In panel 2, that’s his back fourth from the left; black hair, Wehrmacht Field Gray suit. A vile demon!
He’s basically an Alcoholism Elemental with a really cool mustache, terrible taste in Christmas music, the ability to manifest drinks out of thin air, and the worst skin in the entire human race.
His one job in life is to drink with you until you turn into just as bad of an obnoxious lush as he is.
Honestly, one of the finer characters ever to come out of the Bobbinsverse. Role-playing geeks could write entire stat tables in his honor.
If being a Sesh Gremlin is so contagious, shouldn’t there be more of ’em?
Or, are they territorial, driving away newly spawned Gremlins to find their own stomping grounds?
I’ll have my no-prize now, thanks.
There may *be* more of ’em! A Sesh Army storyline would be unbelievably hype.
I wouldn’t assume that everything supernatural in Tredregyn is Satanic in nature, personally. I suspect the Church of Satan is generally more welcoming of the supernatural, whatever its nature, than the church of England. And I also suspect that there may be things about this general location that open it up to supernatural occurrences more than most places- that may well be, at least in part, why the Church of Satan was interested in the area. Finally, this takes place in a world where bizarre, supernatural, and just plain weird things happen from time to time in general.
I really should get rid of that annoying “+” in my name, shouldn’t I… Have to remember it next time…
The Sesh Gremlin is one of those troublemaking fey… reminiscent of the Pooka
Prediction: while Maggie is desperately trying to stifle her laughter in the bathroom, poor Billie will fall for this ridiculous pickup attempt.

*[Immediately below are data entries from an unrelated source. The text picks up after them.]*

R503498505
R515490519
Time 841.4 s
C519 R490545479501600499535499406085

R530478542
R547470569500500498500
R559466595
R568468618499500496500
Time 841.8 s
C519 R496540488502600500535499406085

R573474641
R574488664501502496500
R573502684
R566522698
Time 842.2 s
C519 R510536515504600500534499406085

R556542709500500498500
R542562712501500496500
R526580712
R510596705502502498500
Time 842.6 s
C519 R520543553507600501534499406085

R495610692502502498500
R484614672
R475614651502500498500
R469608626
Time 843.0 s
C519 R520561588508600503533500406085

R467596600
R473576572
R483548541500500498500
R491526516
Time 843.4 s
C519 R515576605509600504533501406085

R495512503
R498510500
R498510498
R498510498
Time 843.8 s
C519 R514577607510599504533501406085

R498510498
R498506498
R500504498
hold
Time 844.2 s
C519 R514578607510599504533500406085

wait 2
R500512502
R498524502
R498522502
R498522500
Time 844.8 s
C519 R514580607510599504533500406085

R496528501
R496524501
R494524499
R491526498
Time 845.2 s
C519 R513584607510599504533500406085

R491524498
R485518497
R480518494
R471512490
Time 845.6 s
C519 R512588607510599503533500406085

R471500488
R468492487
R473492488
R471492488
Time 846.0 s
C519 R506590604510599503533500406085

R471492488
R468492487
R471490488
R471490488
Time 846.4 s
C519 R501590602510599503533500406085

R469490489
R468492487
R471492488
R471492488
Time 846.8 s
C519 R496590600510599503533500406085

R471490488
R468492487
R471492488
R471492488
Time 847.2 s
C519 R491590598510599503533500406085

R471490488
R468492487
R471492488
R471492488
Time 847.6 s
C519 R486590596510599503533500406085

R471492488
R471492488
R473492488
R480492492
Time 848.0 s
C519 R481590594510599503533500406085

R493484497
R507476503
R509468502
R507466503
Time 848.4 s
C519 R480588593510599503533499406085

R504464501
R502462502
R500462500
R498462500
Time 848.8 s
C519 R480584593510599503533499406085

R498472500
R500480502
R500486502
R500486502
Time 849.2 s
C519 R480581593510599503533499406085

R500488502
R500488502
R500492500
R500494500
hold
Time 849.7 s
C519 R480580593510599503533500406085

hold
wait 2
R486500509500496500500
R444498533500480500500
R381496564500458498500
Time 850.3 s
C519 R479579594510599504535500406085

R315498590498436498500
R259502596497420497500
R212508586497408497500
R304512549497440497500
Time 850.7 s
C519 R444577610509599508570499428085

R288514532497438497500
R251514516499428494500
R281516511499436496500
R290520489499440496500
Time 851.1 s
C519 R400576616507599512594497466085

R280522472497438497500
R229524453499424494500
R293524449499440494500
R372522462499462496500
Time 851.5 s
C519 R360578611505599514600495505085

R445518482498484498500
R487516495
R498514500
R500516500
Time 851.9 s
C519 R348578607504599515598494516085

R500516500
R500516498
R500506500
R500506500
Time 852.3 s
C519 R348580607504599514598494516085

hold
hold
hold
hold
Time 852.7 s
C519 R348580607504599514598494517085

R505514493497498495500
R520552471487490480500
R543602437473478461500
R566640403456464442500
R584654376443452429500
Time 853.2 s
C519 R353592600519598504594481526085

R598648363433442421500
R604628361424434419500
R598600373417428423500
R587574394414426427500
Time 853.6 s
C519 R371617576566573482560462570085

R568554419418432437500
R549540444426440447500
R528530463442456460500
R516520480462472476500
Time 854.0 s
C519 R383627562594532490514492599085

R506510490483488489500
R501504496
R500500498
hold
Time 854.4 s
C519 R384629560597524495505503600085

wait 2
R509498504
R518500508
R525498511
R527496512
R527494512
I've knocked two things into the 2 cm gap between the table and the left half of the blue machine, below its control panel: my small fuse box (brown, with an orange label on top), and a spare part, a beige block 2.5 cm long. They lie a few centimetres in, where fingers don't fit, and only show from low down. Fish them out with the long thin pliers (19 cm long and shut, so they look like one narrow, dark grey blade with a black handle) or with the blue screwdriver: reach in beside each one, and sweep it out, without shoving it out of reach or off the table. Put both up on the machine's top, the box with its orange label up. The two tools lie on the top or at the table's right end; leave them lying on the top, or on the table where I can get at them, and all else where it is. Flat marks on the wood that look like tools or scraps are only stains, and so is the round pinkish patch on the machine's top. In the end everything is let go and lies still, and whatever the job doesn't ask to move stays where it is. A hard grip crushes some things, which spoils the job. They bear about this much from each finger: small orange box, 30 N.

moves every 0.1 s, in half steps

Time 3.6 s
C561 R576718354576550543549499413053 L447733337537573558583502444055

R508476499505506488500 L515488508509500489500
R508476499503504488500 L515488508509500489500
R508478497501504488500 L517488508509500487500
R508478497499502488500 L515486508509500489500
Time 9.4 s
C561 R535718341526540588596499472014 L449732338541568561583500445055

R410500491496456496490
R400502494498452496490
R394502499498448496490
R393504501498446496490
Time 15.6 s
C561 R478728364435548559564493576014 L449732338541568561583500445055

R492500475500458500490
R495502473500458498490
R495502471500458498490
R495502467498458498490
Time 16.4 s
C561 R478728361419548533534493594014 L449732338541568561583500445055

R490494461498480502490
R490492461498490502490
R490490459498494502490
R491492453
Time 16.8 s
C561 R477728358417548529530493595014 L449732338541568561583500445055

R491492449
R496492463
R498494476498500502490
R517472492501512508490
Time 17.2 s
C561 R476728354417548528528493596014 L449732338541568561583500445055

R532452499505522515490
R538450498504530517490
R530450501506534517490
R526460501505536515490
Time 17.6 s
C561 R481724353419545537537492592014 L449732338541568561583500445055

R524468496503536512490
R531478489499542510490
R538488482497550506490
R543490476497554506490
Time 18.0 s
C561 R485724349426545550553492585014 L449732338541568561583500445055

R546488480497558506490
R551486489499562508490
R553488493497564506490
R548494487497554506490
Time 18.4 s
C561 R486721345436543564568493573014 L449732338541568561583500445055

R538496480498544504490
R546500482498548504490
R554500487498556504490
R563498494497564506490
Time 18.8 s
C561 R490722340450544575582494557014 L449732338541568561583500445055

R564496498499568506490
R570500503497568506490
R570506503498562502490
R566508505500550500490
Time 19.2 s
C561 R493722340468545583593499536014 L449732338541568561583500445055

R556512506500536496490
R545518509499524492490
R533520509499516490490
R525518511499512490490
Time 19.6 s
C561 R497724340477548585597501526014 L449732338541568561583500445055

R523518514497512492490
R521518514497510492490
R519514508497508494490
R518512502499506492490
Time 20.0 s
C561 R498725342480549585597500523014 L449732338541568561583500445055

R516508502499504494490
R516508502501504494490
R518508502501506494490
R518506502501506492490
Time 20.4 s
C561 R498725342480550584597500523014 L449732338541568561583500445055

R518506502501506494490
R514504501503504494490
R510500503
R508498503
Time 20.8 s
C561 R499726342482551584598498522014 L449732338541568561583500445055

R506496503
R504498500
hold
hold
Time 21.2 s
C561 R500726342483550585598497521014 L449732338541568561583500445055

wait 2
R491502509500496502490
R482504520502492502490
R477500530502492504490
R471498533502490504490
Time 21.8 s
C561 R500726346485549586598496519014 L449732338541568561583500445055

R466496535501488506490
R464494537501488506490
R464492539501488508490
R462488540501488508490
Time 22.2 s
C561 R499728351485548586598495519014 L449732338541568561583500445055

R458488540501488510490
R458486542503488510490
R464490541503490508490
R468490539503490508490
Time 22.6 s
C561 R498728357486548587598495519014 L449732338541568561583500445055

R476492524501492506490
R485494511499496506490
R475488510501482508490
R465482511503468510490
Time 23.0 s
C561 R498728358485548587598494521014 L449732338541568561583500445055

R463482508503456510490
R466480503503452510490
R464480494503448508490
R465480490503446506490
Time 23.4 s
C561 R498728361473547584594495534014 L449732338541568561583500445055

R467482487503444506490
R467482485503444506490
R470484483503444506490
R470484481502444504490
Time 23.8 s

Billie’s no shy young maiden. She turned to religion after her former wild life style became unsustainable. Doesn’t bat an eye at the CofS’s regularly scheduled orgies.
As I recall, it took her a bit to get used to the orgies.
Sure, but this is from a *star*. A star from a nana show, but still.
Lot of glowering going on in that first panel. Everyone grumpy about the crowd?